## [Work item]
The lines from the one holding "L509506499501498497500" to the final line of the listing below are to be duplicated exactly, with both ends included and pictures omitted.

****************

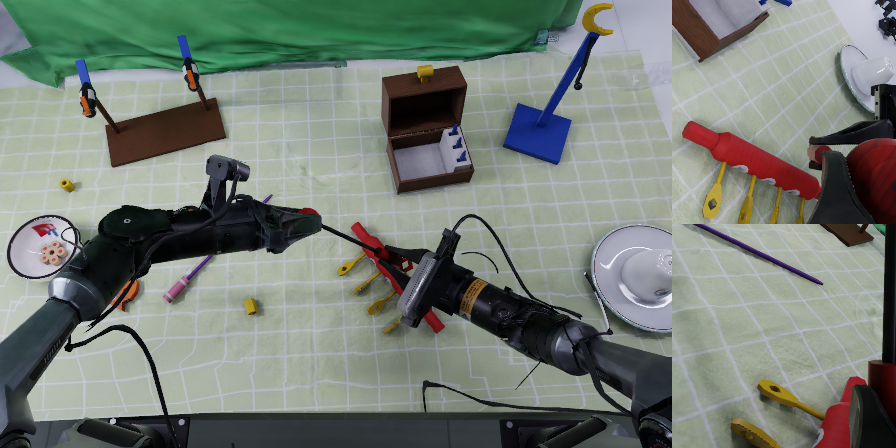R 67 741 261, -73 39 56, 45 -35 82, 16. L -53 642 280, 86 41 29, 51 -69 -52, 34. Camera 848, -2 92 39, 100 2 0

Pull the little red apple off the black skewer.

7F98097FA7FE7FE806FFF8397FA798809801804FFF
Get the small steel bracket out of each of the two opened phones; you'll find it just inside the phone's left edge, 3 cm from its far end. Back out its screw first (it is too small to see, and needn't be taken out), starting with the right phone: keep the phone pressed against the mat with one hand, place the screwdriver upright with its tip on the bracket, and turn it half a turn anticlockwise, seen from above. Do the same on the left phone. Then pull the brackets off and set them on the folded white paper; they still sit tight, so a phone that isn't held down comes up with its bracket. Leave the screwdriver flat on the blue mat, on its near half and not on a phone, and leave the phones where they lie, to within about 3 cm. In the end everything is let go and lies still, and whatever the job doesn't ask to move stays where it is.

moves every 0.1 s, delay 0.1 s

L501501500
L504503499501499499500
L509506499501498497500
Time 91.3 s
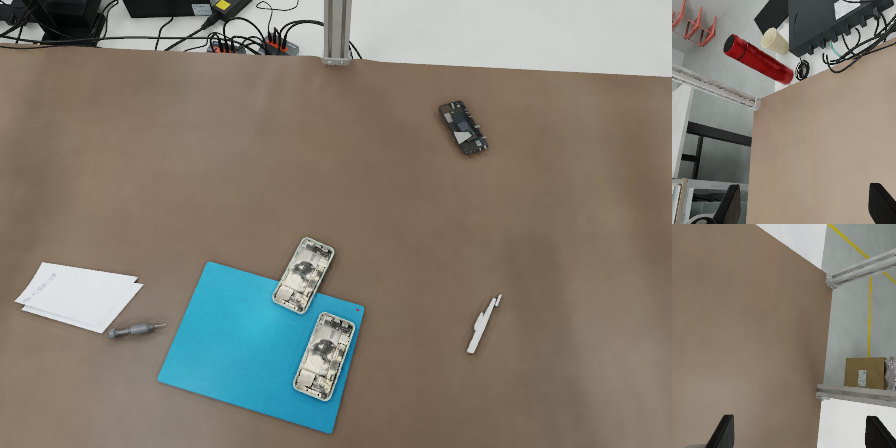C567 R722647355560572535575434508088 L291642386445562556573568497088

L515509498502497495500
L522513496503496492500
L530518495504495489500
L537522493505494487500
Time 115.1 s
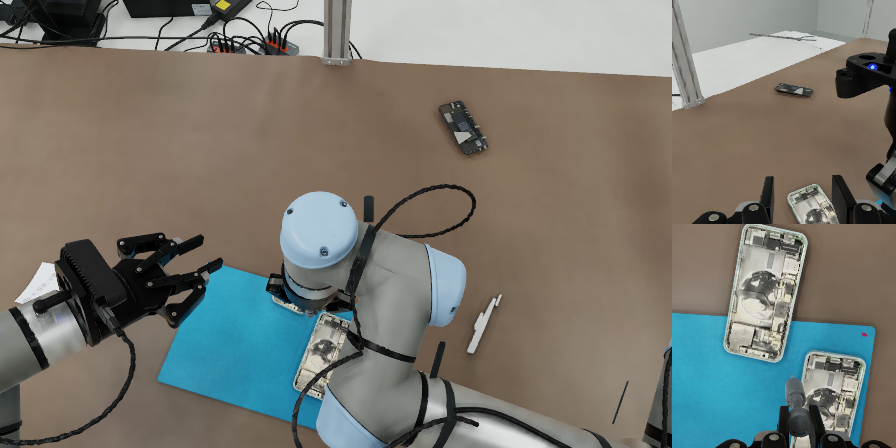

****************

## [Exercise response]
L509506499501498497500
Time 91.3 s
C567 R722647355560572535575434508088 L291642386445562556573568497088

L515509498502497495500
L522513496503496492500
L530518495504495489500
L537522493505494487500
Time 115.1 s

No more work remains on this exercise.